Linked Data : the future of digital libraries

by Alexander Polonsky

Linked Data is a quickly growing initiative for interlinking heterogeneous data and metadata in order to make it easier to access and search in a unified way. Linked Data appears to be the perfect paradigm to approach the problems faced by librarians. It addresses the issues of data interoperability, interconnecting data silos, and unified data access.

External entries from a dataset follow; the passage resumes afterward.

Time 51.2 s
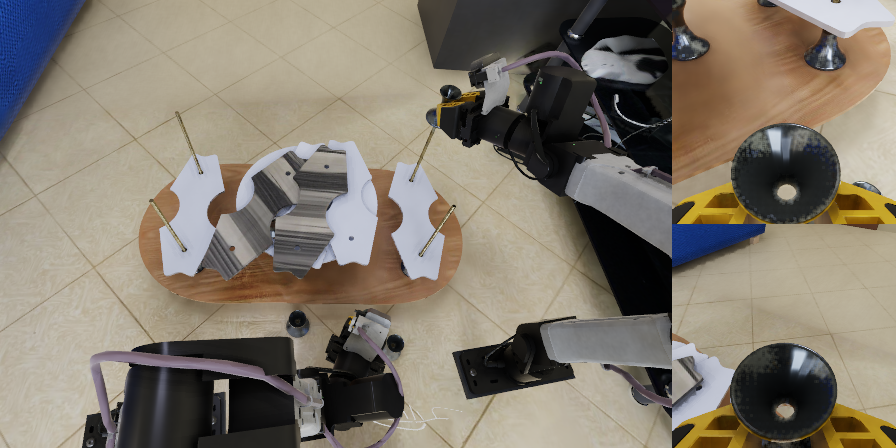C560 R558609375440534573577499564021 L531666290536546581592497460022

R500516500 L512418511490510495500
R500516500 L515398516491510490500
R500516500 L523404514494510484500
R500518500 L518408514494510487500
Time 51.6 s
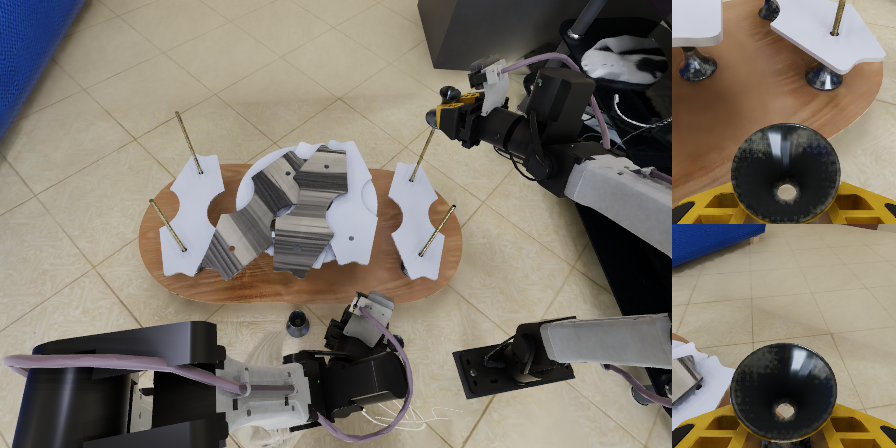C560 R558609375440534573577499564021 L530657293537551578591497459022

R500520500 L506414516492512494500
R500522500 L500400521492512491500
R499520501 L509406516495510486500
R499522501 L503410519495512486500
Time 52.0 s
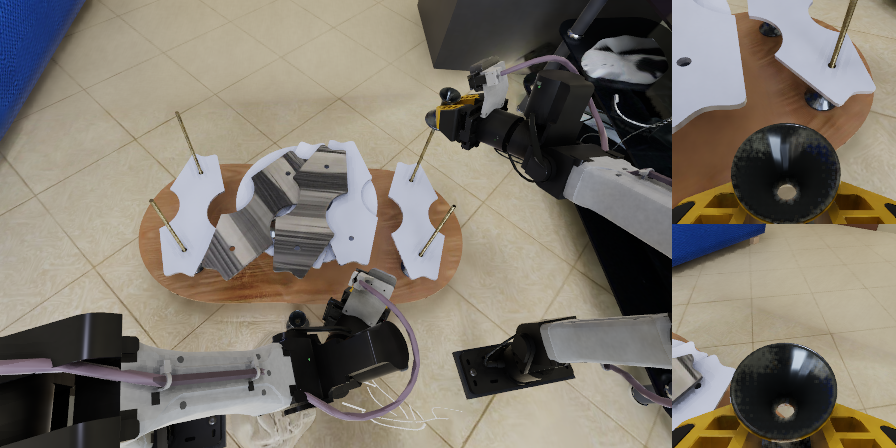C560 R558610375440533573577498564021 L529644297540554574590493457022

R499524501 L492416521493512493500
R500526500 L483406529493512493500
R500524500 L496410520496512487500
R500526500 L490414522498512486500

Libraries have been experimenting with Linked Data from the very start of the initiative. Below are some links that document this experience:

  1. Linked Data at the Library of Congress: http://id.loc.gov/authorities/about.html
  2. Linked Data at the National Library of Sweden: http://code4lib.org/files/LIBRIS_code4lib.pdf
  3. Use cases compiled by the W3C Library Linked Data Incubator Group: http://www.w3.org/2005/Incubator/lld/wiki/UseCases

An important aspect of getting Linked Data is to use reference vocabularies, such as taxonomies, thesauri, and other related flavors. Reference vocabularies provide the magic glue that keeps the data together, by helping to: 1) standardize terminology across data sets, 2) link terms from related data sets, and 3) map query terms to the relevant terms in the Linked Data.

Get on the Linked Data wagon for a ride into the future!

Alexander Polonsky is the Director of Marketing at Mondeca. Mondeca is a new SLA member and will be exhibiting this year at the conference. Mondeca develops software for managing Linked Data and reference vocabularies.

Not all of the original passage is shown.